Qu’est-ce qui vous enthousiasme actuellement ?
« J’essaye de m’enthousiasmer pour des petites choses. Des moments passés en famille, avec des amis, une balade en forêt. Pour un livre, un film qui me questionne, qui me rassure. Pour une rencontre. Je cherche de l’apaisement dans un monde qui ne tourne pas rond.
Au niveau professionnel, je travaille sur mon premier film documentaire, Rester Vivants, et c’est très grisant de découvrir un nouveau mode d’expression. Une nouvelle manière de raconter des histoires. C’est un horizon de possibles qui s’élargit d’un coup… »
Quelque chose à pointer du doigt dans votre métier ?
« La dictature des formats, le manque d’exigence. Je suis mal à l’aise avec cette idée de “public lambda” qui ne peut pas comprendre la complexité, la nuance. J’ai l’impression qu’on sous-estime les gens, qu’on les prend trop souvent pour des cons. Alors que lors de ma toute petite expérience sur l’exposition et le livre Génération Tahrir au Musée de la photographie de Charleroi, j’ai eu des retours très forts de personnes qui à la base ne s’intéressent pas nécessairement à l’Égypte ou à la photo, mais qui ont appris des choses et ont eu envie d’aller plus loin. J’ai étudié le journalisme parce que c’était un contre-pouvoir, un métier merveilleux pour raconter le monde mais aussi un outil essentiel pour élever le niveau de débat dans la société, pour découvrir l’autre. »
Un moment d’indignation : envers qui, envers quoi ?
« Les médias, car c’est mon milieu professionnel. Je parle de manière générale des médias, bien sûr, et heureusement il y a des exceptions mais de plus en plus rares. Je pense que les médias sont en partie responsables de la crise du vivre ensemble que nous traversons.
Les causes évoquées pour justifier le manque de rigueur, le manque de couverture médiatique, sont très souvent budgétaires. Mais je pense que nous sommes tous journalistes, individuellement responsables de ce que nous publions, racontons… Nous devrions être plus critiques envers nous-mêmes, ne pas négliger l’influence que nous pouvons avoir. Je pense par exemple qu’une information erronée, déformée alimente fortement les théories du complot, la crise de confiance dans l’État. »
Avec qui, avec quoi vous sentez-vous en lien ?
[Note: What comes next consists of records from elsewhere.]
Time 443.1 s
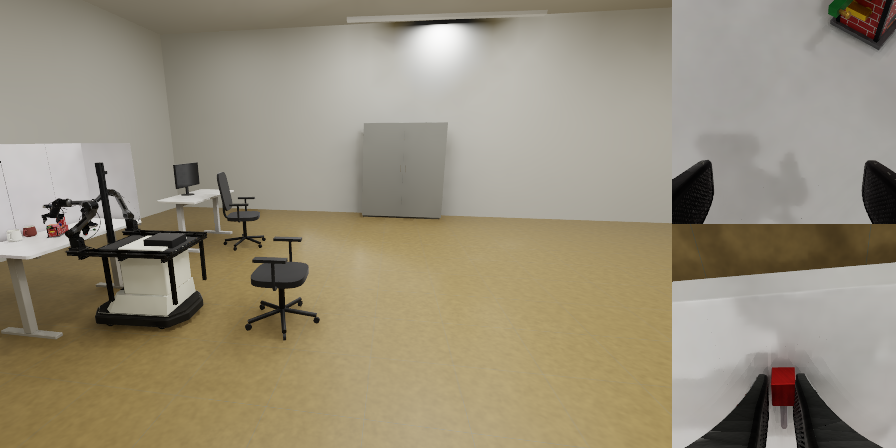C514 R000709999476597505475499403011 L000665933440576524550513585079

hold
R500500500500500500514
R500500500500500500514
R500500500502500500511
« Je me sens en lien avec la jeunesse égyptienne. Je me sens extrêmement attachée à l’Égypte, à la langue et la culture arabe. Et je voudrais modestement participer à créer un autre récit sur le monde arabe et musulman. Je me sens en lien aussi avec ma famille, avec mes origines carolos dont je suis très fière. »
Qu’est-ce qui titille votre curiosité ?
« Les autres, le monde. Je suis particulièrement curieuse… Je ne saurais pas être exhaustive ici. »
Dès ses premiers projets documentaires, la journaliste et photographe Pauline Beugnies témoigne d’une démarche humaine et engagée. Dans axelle, nous avons publié plusieurs de ses images et reportages, notamment celui sur les femmes du Bangladesh brûlées à l’acide. Après le Congo, l’Albanie ou encore la Palestine, l’envie de connaître les autres mène Pauline Beugnies en Égypte où elle restera cinq ans. Elle est d’ailleurs sur place lorsque les manifestations éclatent en janvier 2011. Elle suit alors de près les acteurs et actrices de la révolution. Rentrée au pays, Pauline Beugnies continue de s’intéresser à l’Égypte et au monde arabe « dans l’idée d’établir des ponts, de déconstruire les stéréotypes ». Elle a ainsi cosigné en 2013 un web documentaire Sout el Shabab, la voix des jeunes et, en 2016, un ouvrage Génération Tahrir dont les images ont été exposées au Musée de la photographie de Charleroi. Son premier film documentaire Rester Vivants sera projeté en avant-première le 21 janvier à Charleroi.